Insignien zum Anfassen
15.00 Uhr in Bad Arolsen: Bleche voller Streuselkuchen, Kaffee und Kaltgetränke stehen bereit. Während die Gemeindemitglieder in Bad Arolsen noch ihre Plätze suchen, werden Erzbischof Dr. Udo Markus Bentz und Generalvikar Dr. Michael Bredeck vor dem Pfarrheim bereits freudig begrüßt. Auch Teresa Anderka und ihre Söhne blicken dem Besuch des Erzbischofs gespannt entgegen. Als sie diesen endlich erspähen können, sind die Kinder jedoch kurz irritiert: „Wo ist denn ihr Bischofsstab?“, fragen sie kritisch nach. Stimmt, zu einem echten Erzbischof gehört auch der Bischofsstab. Sogleich wird überprüft, ob sich die Insignie nicht noch im Gepäck des Bischofs versteckt.

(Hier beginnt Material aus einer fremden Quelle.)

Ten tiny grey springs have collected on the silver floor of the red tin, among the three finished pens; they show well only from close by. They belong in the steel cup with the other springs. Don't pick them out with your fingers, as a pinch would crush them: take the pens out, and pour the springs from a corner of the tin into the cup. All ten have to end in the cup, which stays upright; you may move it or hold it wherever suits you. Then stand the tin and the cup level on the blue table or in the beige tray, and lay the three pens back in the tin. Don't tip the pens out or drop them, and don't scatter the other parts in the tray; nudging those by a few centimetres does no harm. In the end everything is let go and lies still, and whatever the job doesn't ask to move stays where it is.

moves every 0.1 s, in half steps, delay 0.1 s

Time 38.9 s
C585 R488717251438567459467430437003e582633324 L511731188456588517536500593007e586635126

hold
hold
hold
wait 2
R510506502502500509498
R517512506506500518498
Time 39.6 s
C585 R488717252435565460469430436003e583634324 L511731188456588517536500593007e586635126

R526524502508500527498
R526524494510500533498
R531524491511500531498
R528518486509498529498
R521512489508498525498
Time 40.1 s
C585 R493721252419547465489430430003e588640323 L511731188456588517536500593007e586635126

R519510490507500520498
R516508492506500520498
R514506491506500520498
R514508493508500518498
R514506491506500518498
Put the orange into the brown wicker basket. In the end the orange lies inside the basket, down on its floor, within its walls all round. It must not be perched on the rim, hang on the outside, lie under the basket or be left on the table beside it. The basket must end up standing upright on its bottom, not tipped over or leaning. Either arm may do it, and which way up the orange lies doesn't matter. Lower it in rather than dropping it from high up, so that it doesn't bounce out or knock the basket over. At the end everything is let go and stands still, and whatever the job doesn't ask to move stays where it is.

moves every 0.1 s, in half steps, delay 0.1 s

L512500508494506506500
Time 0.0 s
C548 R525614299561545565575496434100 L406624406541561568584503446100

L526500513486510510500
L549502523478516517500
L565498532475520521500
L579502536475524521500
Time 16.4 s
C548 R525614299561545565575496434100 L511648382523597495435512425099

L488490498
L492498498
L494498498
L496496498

Während Erzbischof Dr. Udo Markus Bentz dann offiziell in Empfang genommen wird, verbreitet sich im Hintergrund Erleichterung unter den jüngsten Besuchern: Der Bischofsstab ist da und darf sogar von den Kleinsten selbst getragen werden, bevor er seinem Besitzer, Erzbischof Dr. Udo Markus Bentz, übergeben wird. 16.00 Uhr – eine weitere kirchliche Zeremonie steht auf dem Programm. Die Vesper in der Pfarrkirche St. Johannes Baptist. Für diese hat sich der örtliche Organist eine besondere Überraschung einfallen lassen, die den neuen Paderborner Erzbischof zugleich auf die Probe stellt. Sobald der letzte Ton verklungen ist, stellt Diakon Michael Thamm die entscheidende Frage: „Haben Sie ihn erkannt? Das war der Libori-Tusch.“ Erzbischof Dr. Udo Markus Bentz lacht nickend.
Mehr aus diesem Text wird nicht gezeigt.